Description: Sum/product property of a linear Hilbert space operator. (Contributed by NM, 1-Jul-2005) (New usage is discouraged.)

Ref Expression
Hypothesis lnopl.1 
|- T e. LinOp
Assertion lnopaddmuli 
|- ( ( A e. CC /\ B e. ~H /\ C e. ~H ) -> ( T ` ( B +h ( A .h C ) ) ) = ( ( T ` B ) +h ( A .h ( T ` C ) ) ) )

Proof

Step Hyp Ref Expression
1 lnopl.1 
 |-  T e.

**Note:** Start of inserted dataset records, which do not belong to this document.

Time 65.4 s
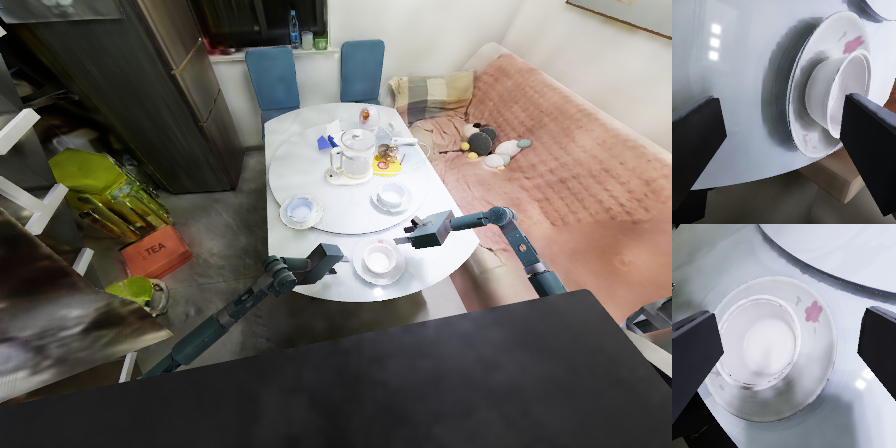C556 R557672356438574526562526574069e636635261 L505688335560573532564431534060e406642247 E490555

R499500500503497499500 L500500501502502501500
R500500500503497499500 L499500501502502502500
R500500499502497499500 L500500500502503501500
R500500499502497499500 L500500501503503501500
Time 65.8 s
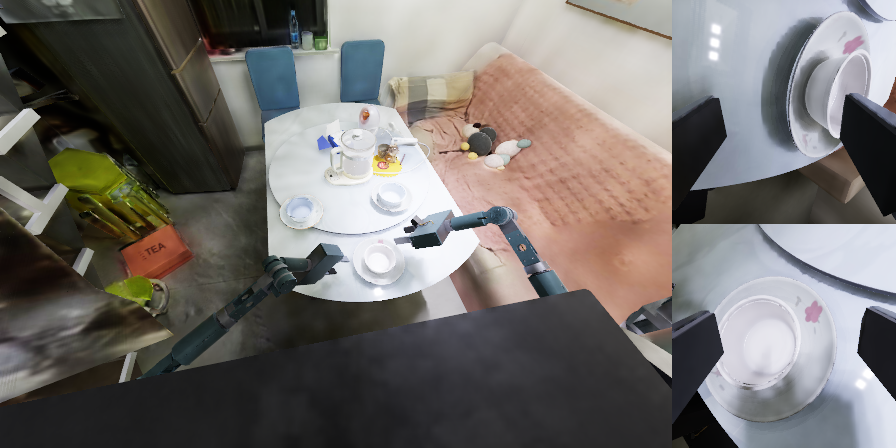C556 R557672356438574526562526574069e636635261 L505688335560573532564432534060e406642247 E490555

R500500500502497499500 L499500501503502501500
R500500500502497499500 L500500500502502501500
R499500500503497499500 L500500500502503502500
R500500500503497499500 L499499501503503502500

LinOp
2 hvmulcl 
 |-  ( ( A e. CC /\ C e. ~H ) -> ( A .h C ) e. ~H )
3 1 lnopaddi 
 |-  ( ( B e. ~H /\ ( A .h C ) e. ~H ) -> ( T ` ( B +h ( A .h C ) ) ) = ( ( T ` B ) +h ( T ` ( A .h C ) ) ) )
4 2 3 sylan2 
 |-  ( ( B e. ~H /\ ( A e. CC /\ C e. ~H ) ) -> ( T ` ( B +h ( A .h C ) ) ) = ( ( T ` B ) +h ( T ` ( A .h C ) ) ) )
5 4 3impb 
 |-  ( ( B e. ~H /\ A e. CC /\ C e. ~H ) -> ( T ` ( B +h ( A .h C ) ) ) = ( ( T ` B ) +h ( T ` ( A .h C ) ) ) )
6 5 3com12 
 |-  ( ( A e. CC /\ B e. ~H /\ C e. ~H ) -> ( T ` ( B +h ( A .h C ) ) ) = ( ( T ` B ) +h ( T ` ( A .h C ) ) ) )
7 1 lnopmuli 
 |-  ( ( A e. CC /\ C e. ~H ) -> ( T ` ( A .h C ) ) = ( A .h ( T ` C ) ) )
8 7 3adant2 
 |-  ( ( A e. CC /\ B e. ~H /\ C e. ~H ) -> ( T ` ( A .h C ) ) = ( A .h ( T ` C ) ) )
9 8 oveq2d 
 |-  ( ( A e. CC /\ B e. ~H /\ C e. ~H ) -> ( ( T ` B ) +h ( T ` ( A .h C ) ) ) = ( ( T ` B ) +h ( A .h ( T ` C ) ) ) )
10 6 9 eqtrd 
 |-  ( ( A e. CC /\ B e. ~H /\ C e. ~H ) -> ( T ` ( B +h ( A .h C ) ) ) = ( ( T ` B ) +h ( A .h ( T ` C ) ) ) )